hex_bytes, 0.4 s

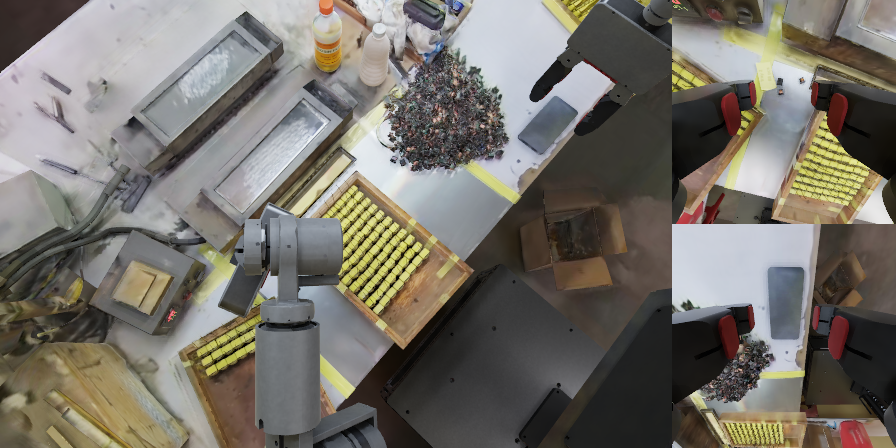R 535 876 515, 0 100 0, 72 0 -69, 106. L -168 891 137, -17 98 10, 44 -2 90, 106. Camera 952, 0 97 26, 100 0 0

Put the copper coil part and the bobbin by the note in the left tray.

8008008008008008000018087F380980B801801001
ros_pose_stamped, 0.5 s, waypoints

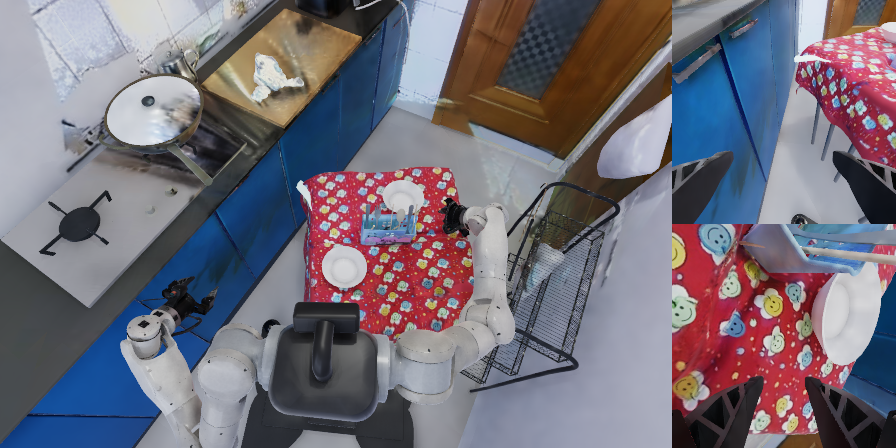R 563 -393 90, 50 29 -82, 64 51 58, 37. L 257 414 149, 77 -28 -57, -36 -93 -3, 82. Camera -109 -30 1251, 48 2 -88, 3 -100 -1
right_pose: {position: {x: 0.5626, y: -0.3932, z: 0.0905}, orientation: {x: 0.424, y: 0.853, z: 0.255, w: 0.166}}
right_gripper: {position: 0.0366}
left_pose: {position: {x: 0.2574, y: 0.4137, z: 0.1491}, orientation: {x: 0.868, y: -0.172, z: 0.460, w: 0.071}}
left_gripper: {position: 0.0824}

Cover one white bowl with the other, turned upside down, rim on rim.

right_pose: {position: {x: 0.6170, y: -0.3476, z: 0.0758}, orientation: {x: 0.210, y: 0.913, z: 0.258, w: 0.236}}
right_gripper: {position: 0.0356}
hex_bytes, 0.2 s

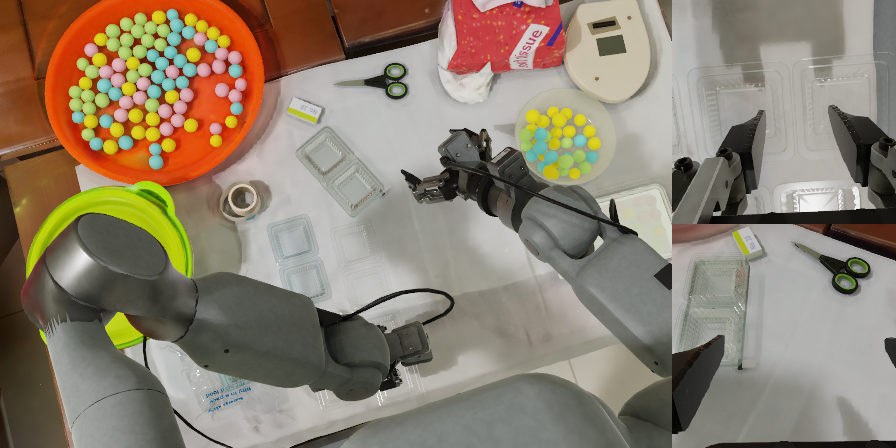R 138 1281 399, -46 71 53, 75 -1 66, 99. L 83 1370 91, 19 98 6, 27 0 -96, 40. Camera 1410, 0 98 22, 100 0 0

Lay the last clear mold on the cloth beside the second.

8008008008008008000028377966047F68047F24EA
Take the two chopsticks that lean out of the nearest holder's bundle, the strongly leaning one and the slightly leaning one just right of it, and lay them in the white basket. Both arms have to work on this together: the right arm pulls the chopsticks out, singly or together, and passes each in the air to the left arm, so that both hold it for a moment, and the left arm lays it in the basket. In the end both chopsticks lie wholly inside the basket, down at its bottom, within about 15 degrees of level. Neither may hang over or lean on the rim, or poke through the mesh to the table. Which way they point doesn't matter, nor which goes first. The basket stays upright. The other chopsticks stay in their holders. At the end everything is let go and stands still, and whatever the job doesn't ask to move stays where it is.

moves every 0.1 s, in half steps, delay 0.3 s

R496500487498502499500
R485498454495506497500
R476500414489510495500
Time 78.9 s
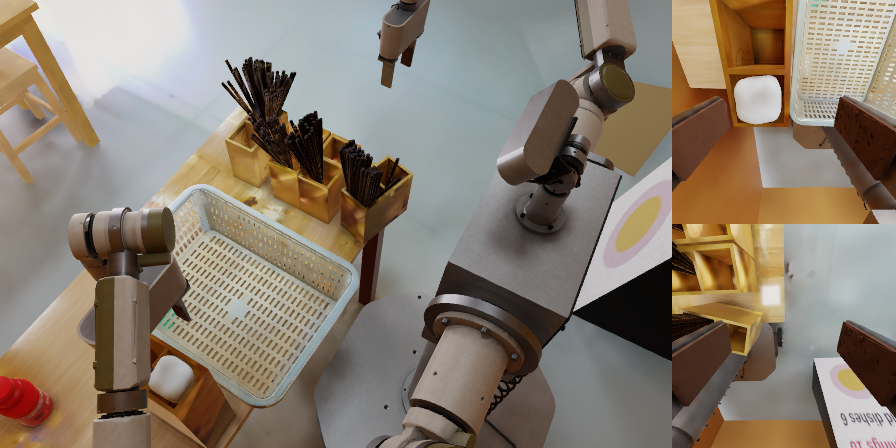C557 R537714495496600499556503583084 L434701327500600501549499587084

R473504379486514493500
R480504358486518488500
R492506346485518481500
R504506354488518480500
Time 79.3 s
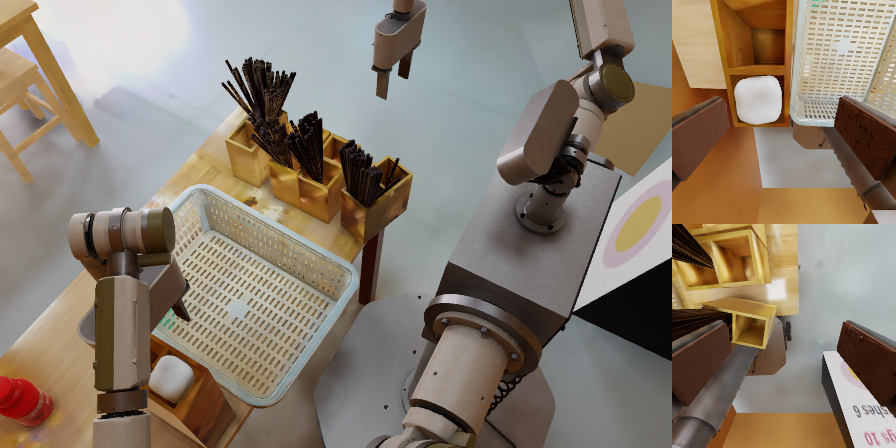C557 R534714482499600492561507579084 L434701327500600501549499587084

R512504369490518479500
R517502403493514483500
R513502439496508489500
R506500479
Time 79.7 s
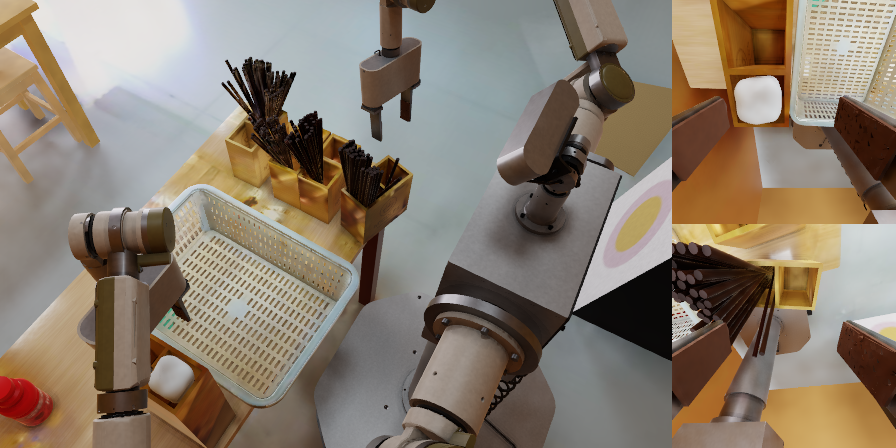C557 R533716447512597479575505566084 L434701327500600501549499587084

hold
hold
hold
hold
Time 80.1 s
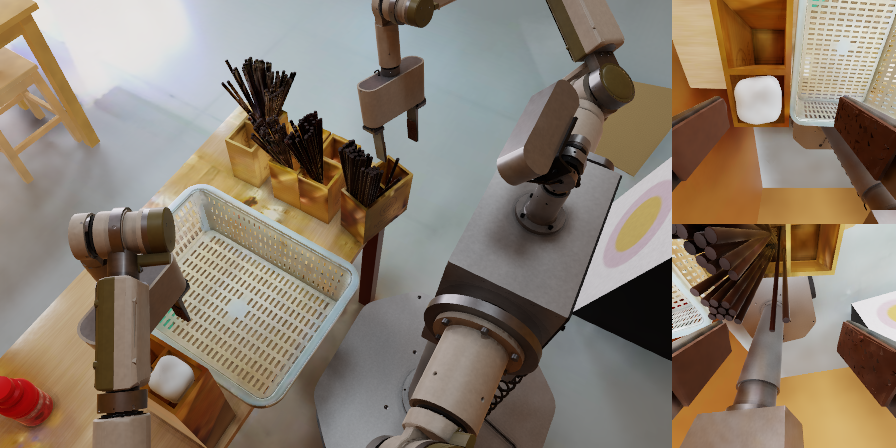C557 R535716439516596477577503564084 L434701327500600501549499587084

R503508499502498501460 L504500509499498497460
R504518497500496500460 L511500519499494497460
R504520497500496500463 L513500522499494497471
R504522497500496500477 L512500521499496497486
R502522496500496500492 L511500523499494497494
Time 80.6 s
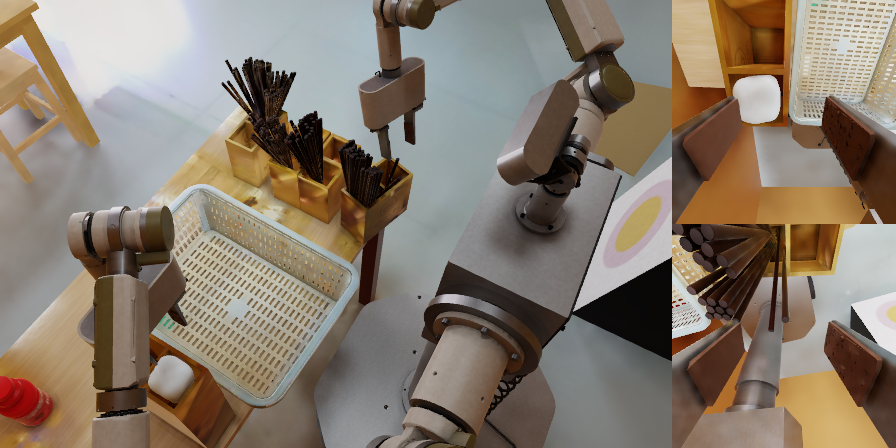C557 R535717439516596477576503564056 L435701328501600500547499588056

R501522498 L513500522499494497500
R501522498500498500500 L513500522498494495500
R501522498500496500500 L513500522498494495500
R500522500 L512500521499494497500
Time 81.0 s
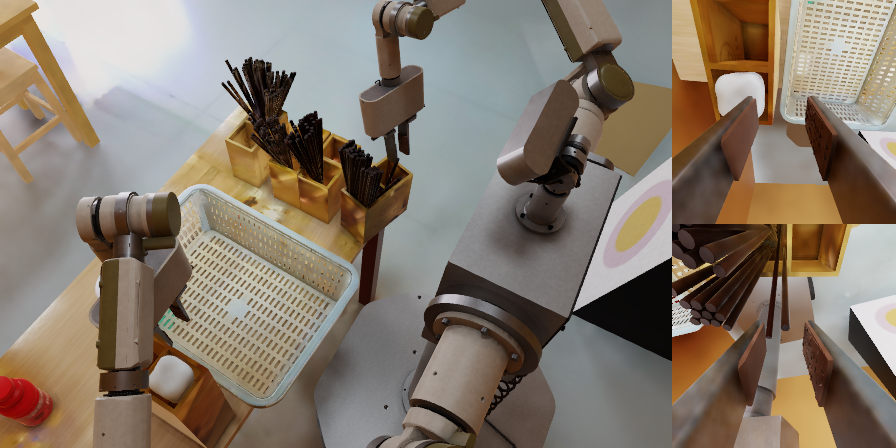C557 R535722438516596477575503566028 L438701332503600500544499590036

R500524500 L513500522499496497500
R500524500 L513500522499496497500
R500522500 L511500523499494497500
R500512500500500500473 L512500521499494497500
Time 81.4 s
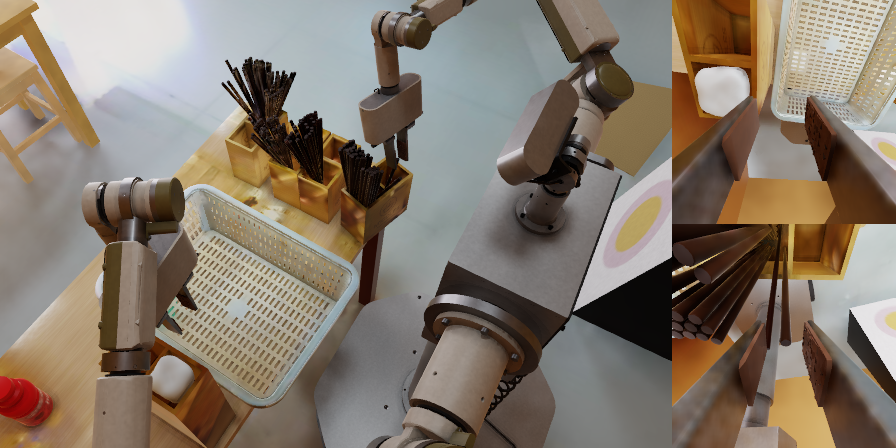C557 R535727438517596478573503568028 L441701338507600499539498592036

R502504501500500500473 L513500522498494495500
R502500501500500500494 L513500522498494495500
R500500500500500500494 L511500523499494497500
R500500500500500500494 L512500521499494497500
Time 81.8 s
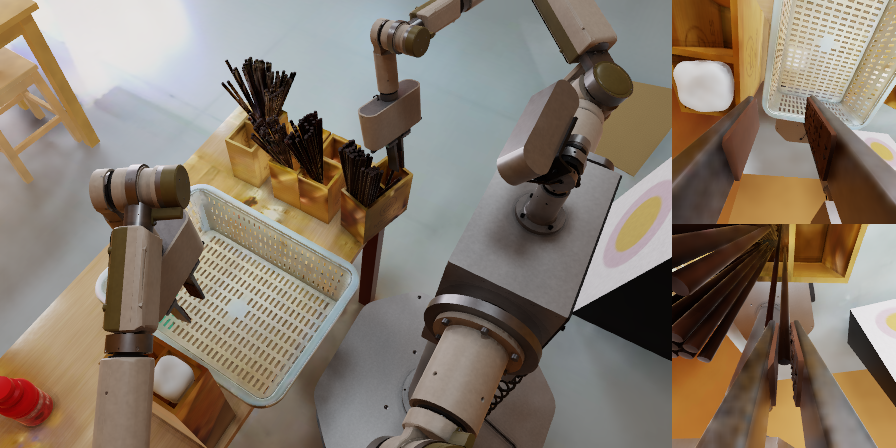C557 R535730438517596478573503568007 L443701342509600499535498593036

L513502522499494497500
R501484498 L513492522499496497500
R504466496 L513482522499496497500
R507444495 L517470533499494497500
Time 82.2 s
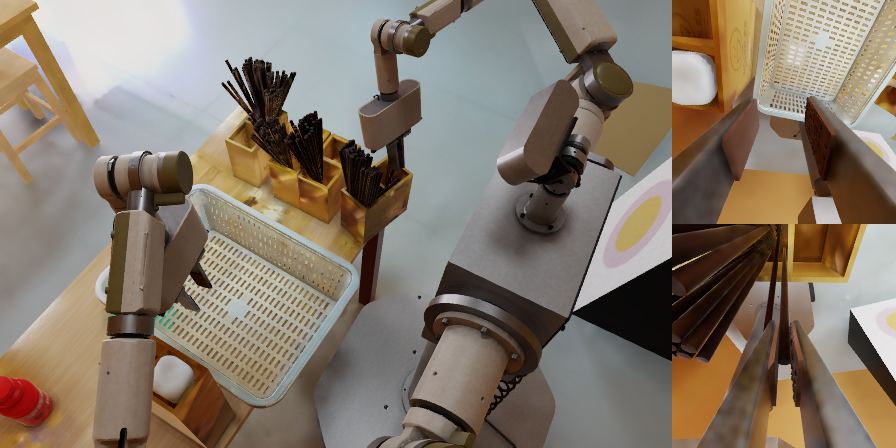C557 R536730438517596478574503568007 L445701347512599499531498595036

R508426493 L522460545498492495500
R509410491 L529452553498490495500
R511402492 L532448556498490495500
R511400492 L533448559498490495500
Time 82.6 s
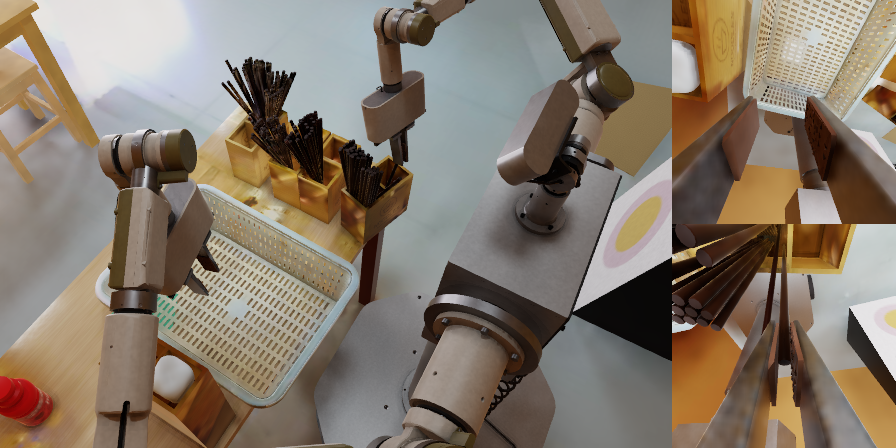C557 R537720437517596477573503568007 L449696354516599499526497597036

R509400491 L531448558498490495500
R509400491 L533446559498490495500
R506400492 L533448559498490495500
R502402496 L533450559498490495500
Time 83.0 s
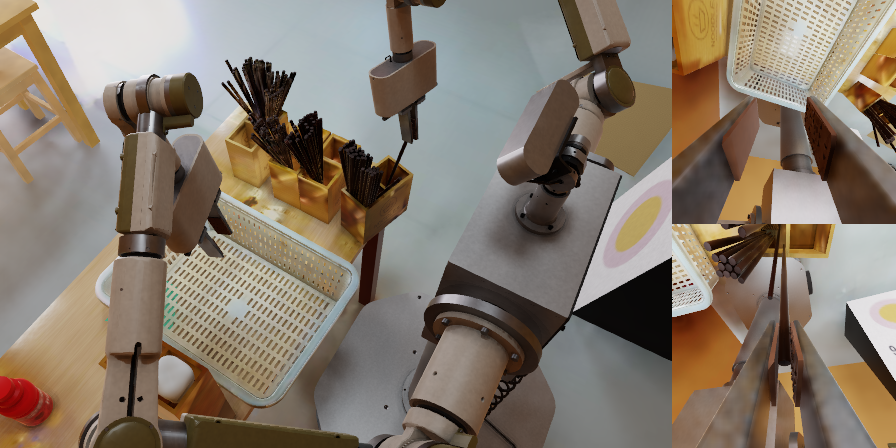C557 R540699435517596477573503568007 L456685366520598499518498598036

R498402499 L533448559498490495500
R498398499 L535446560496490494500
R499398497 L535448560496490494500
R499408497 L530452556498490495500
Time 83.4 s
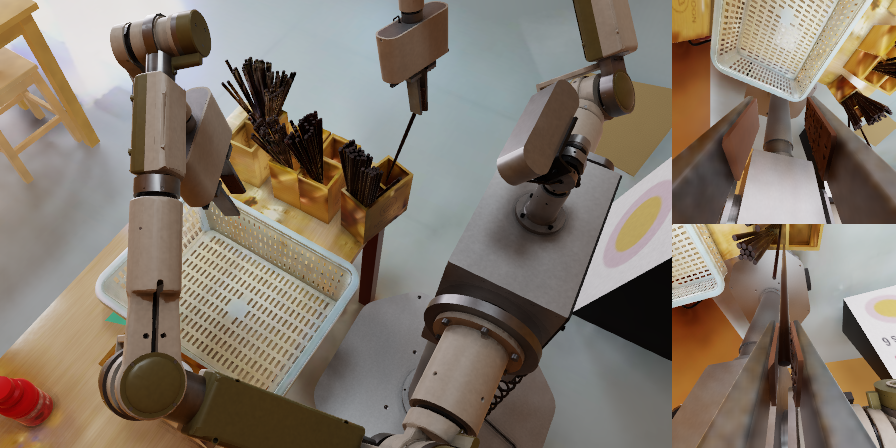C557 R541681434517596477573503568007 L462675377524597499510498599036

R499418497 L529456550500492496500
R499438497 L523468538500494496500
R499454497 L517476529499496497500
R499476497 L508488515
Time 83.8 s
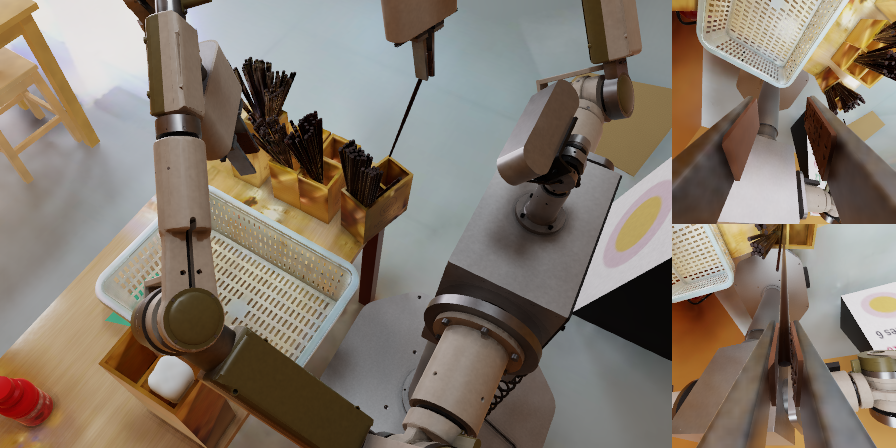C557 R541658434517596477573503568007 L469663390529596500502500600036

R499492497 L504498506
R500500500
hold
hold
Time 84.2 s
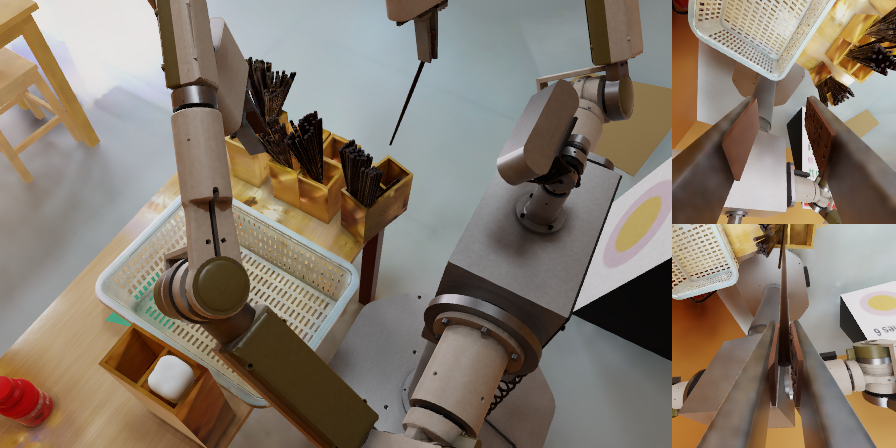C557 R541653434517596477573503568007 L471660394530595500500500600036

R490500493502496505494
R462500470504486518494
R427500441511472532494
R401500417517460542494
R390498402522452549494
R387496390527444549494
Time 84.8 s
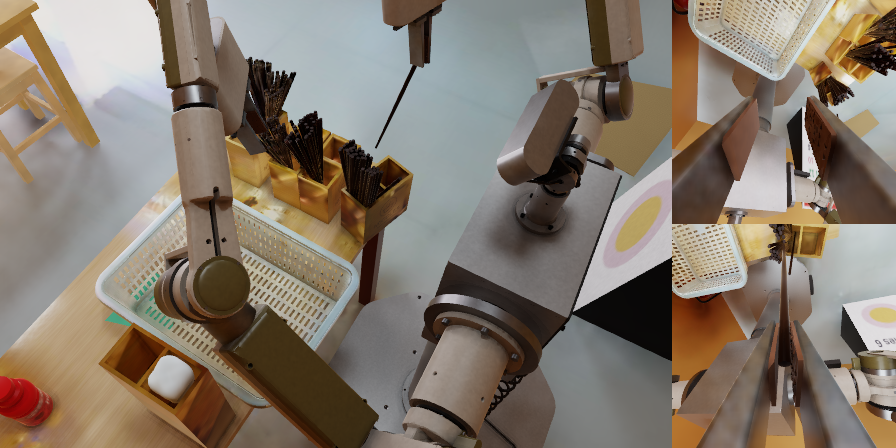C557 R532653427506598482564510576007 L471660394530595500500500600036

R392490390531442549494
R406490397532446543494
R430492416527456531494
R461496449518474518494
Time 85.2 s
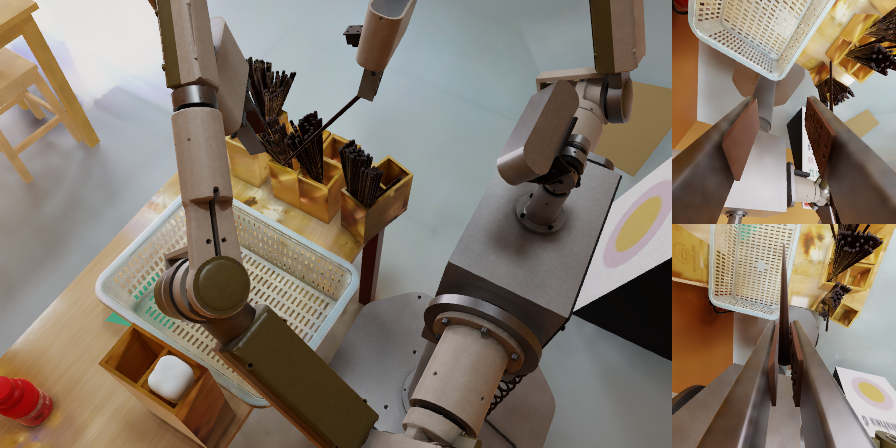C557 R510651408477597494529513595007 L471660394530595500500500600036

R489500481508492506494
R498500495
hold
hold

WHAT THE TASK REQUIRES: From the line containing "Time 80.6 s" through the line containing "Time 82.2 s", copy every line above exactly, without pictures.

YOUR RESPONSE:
Time 80.6 s
C557 R535717439516596477576503564056 L435701328501600500547499588056

R501522498 L513500522499494497500
R501522498500498500500 L513500522498494495500
R501522498500496500500 L513500522498494495500
R500522500 L512500521499494497500
Time 81.0 s
C557 R535722438516596477575503566028 L438701332503600500544499590036

R500524500 L513500522499496497500
R500524500 L513500522499496497500
R500522500 L511500523499494497500
R500512500500500500473 L512500521499494497500
Time 81.4 s
C557 R535727438517596478573503568028 L441701338507600499539498592036

R502504501500500500473 L513500522498494495500
R502500501500500500494 L513500522498494495500
R500500500500500500494 L511500523499494497500
R500500500500500500494 L512500521499494497500
Time 81.8 s
C557 R535730438517596478573503568007 L443701342509600499535498593036

L513502522499494497500
R501484498 L513492522499496497500
R504466496 L513482522499496497500
R507444495 L517470533499494497500
Time 82.2 s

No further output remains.